A basic question

Hi,
If I input an image of a dog and add noise and then the neural network predicts the noise and then it gets subtracted, then it will generate the image of a dog, but how it will generate other images from it, like a cat? Which video explains it and any link to a related research paper?
regards
Faiz

Hi @faizulhaque it is a good point.

To generate different types of image, such as a cat, you would need a separate diffusion model that was trained on a diverse dataset containing images of both dogs and cats. Each model is specialized in generating images from its specific dataset.
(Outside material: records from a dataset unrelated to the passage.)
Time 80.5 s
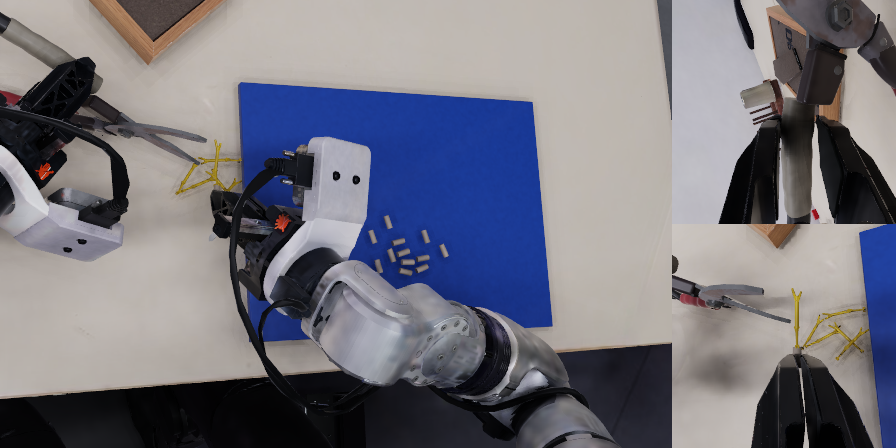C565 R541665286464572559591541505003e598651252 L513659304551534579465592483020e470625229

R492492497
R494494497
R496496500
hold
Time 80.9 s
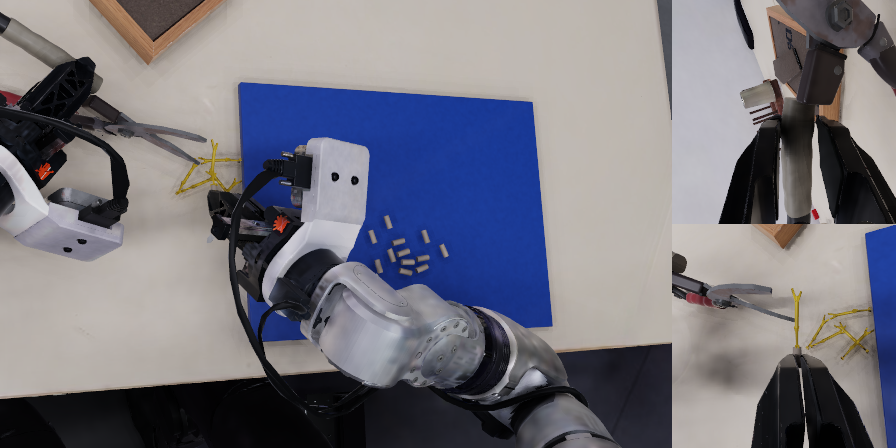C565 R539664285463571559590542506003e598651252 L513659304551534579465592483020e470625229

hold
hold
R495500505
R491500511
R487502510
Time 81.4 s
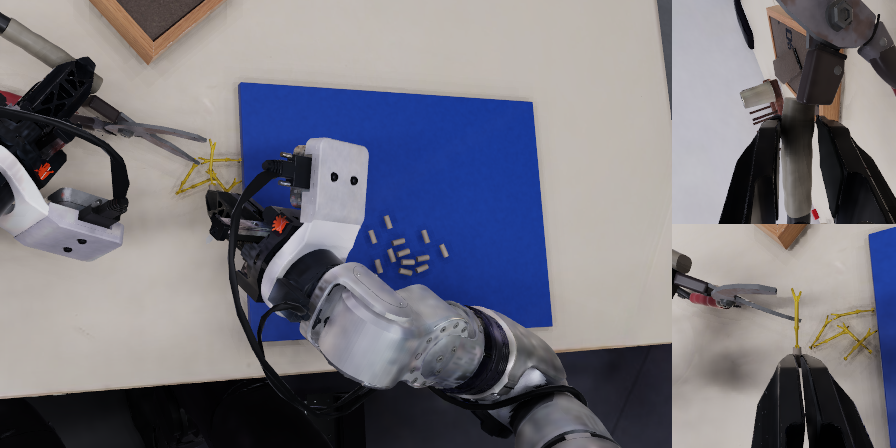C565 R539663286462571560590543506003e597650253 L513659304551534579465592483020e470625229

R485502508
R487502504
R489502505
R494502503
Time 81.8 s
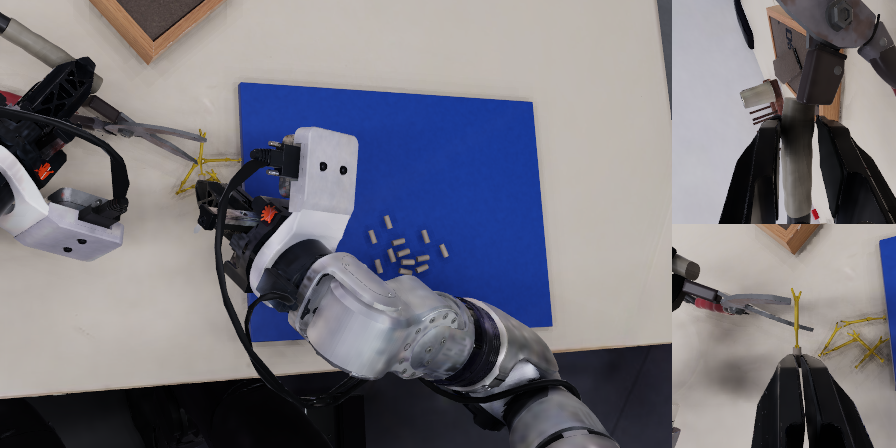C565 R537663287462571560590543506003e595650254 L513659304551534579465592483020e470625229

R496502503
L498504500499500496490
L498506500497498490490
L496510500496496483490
About the paper, I recommend:
“Denoising Diffusion Probabilistic Models” source: https://arxiv.org/pdf/2006.11239.pdf

1 Like

@nydia @faizulhaque
Thanks for the question and thanks for the refernce @Nydia. One question: Lets say I have a sensor with a particular type of noise. If I have a lot lot of images from this sensor:
a) can it get trained to know what the noise statistics are and automatically remove them? or would it need also the grown truth images from a different sensor?
b) what if there is no noise, but there is a camera distortion? Have people used NNs to take multiple images of camera (eg from a checker board, or even better a moving video of a stationary scene) to calibrate or auto-calibrate a camera?
Thanks in advance, Esfandiar

Hi, I think what you are looking is simpler than diffusion models. You can read more about time series and forecasting.
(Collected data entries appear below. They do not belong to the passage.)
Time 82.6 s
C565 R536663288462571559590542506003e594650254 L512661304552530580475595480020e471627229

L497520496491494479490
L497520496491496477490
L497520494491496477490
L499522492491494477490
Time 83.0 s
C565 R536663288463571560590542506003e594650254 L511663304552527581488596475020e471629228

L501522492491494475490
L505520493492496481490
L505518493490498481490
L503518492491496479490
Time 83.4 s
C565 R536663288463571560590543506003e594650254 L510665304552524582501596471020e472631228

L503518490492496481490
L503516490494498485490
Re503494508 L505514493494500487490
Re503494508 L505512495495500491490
a) can it get trained to know what the noise statistics are and automatically remove them? or would it need also the grown truth images from a different sensor?

You can use directly the noise (the Fourier space signal) and apply do some cleaning on the data.

b) what if there is no noise, but there is a camera distortion? Have people used NNs to take multiple images of camera (eg from a checker board, or even better a moving video of a stationary scene) to calibrate or auto-calibrate a camera?

I think is is something that is widely used in the signal processing field.